When people first come to AA, shaking and dry and wrecked, they are urged to “use the group,” to “act as if,” to “fake it until you make it.” In the beginning, I found most of these slogans loathsomely saccharine. Now, I use them incessantly. I’ve gone from thinking that AA was mostly made of morons to becoming convinced that AA founders Dr. Bob and Bill W. managed to careen their way to a kind of elegant American Buddhism. Kind of Zen Mind, Alkie Mind.

Because when I go to meetings now, I feel more at home than ever. I live in a big city where it is possible to find all flavors of AA meetings, including those aimed at the agnostic. But that isn’t why I feel at home. I don’t believe in God, and I say so, and no one throws me out. Because ultimately, the only requirement for AA membership, as I hear in every meeting, is a desire to stop drinking. And I still want that.

Some people may thank me for my sharing. Still others, I am sure, think I will drink soon. It has been 21 years since I did, but they may be right. It matters less and less to me what I believe, and more and more to me that I show up, a day at a time, in my life, and listen to the stories of others doing the same thing. Occasionally, I offer advice, mostly in the form of-stories about my life. My most usual prayer is the AA short form of the Serenity Prayer, which is: “Fuck it.” This feels like enough.

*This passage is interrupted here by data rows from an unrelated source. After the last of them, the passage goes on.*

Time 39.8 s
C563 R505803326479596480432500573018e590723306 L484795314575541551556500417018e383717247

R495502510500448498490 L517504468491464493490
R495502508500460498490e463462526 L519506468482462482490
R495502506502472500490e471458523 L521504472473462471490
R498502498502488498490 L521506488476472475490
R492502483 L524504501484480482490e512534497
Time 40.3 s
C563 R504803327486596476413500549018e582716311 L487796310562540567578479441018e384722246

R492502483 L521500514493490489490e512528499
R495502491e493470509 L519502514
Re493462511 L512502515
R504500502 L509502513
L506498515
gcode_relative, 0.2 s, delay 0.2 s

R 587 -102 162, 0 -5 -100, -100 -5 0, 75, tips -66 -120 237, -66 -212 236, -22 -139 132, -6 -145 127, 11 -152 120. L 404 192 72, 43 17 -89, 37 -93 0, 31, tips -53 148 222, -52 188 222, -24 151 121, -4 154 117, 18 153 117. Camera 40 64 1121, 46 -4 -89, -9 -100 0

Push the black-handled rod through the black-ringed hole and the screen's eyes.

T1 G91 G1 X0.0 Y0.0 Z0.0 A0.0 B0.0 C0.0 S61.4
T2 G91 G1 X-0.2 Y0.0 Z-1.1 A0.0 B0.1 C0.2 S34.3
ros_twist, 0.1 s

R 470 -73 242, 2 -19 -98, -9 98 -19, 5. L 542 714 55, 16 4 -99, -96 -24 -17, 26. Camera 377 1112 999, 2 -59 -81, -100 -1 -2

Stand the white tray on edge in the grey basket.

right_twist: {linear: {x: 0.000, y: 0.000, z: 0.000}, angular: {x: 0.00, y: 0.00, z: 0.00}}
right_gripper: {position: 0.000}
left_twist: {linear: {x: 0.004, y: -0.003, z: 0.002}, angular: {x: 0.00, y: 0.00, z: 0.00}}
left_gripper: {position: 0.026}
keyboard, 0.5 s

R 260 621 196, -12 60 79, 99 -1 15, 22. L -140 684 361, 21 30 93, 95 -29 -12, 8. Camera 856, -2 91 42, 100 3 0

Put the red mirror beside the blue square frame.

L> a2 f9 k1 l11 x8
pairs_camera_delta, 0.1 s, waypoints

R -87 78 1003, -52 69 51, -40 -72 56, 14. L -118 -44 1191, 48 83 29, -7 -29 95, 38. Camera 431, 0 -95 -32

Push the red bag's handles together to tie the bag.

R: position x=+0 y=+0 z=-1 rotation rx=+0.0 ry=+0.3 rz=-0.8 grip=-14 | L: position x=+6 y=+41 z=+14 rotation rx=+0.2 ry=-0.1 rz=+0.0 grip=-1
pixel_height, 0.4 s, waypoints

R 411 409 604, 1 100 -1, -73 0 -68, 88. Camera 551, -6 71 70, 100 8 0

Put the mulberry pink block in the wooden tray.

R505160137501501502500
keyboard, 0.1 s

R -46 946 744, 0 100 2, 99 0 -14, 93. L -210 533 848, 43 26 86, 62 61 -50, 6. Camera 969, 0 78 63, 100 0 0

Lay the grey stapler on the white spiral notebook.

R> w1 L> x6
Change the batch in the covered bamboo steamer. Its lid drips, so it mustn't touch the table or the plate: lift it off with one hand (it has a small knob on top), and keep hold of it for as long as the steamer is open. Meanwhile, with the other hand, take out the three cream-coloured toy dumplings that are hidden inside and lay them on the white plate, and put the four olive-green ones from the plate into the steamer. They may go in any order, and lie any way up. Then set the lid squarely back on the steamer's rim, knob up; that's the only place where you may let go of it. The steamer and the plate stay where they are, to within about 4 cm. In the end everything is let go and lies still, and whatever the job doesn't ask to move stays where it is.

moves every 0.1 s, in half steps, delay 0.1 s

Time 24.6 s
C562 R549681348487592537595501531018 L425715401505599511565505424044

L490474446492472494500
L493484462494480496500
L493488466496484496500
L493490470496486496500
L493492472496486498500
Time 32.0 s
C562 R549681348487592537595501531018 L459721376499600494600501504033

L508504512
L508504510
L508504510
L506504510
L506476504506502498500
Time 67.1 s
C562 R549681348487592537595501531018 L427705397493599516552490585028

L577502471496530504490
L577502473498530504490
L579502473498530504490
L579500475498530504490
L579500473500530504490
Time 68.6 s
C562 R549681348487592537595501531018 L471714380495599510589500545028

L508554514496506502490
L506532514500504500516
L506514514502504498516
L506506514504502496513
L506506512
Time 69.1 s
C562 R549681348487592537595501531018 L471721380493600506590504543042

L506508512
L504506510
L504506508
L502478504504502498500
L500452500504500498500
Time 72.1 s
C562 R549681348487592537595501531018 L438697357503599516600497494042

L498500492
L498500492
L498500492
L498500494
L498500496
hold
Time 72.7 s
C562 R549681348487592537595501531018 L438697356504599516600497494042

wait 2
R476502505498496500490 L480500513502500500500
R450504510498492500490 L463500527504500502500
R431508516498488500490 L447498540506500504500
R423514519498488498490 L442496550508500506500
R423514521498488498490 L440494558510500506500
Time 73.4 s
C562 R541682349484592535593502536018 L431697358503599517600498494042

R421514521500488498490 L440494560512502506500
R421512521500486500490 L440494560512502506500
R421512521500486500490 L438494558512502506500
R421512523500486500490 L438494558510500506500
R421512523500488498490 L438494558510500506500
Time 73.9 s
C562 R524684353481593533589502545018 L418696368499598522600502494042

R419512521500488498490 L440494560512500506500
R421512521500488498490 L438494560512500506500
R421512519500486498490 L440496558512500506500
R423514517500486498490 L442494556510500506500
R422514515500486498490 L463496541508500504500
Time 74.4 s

AA is quite short on absolutes, but there is a portion in the AA “Big Book” that suggests that if you stick around, your life will change, and get better. Mine certainly has. I’m married now, to a man I love, and I have a mother-in-law I adore.

More than fifty years ago, my Jewish mother-in-law survived her time in the concentration camps by pretending to be Christian. She memorized the Hail Mary in Polish, and she has never, to this day, forgotten it. She never believed in the prayer, but it still saved her life.

Recently, my husband and I began volunteering at an animal shelter in a bombed out part of a city known for its drug trade. At the shelter, we walk a dog that, when we buy our home, we may adopt. She is a two-year-old beagle mix, already the mother of puppies, already abandoned once on the streets. She was distant when we first walked her, pulling on the leash, not the least interested in us. Now she nuzzles us, nips us, runs with us. Now yanks us forward, takes us where we don’t want to go. We avoid broken bottles and syringes and fast food wrappers, but we try to follow her lead. Last week, the dog yanked us down a solitary street-and suddenly, we were on a pretty patch of grass.

Her name is Faith.

Martha G. is a writer in a Northeastern city.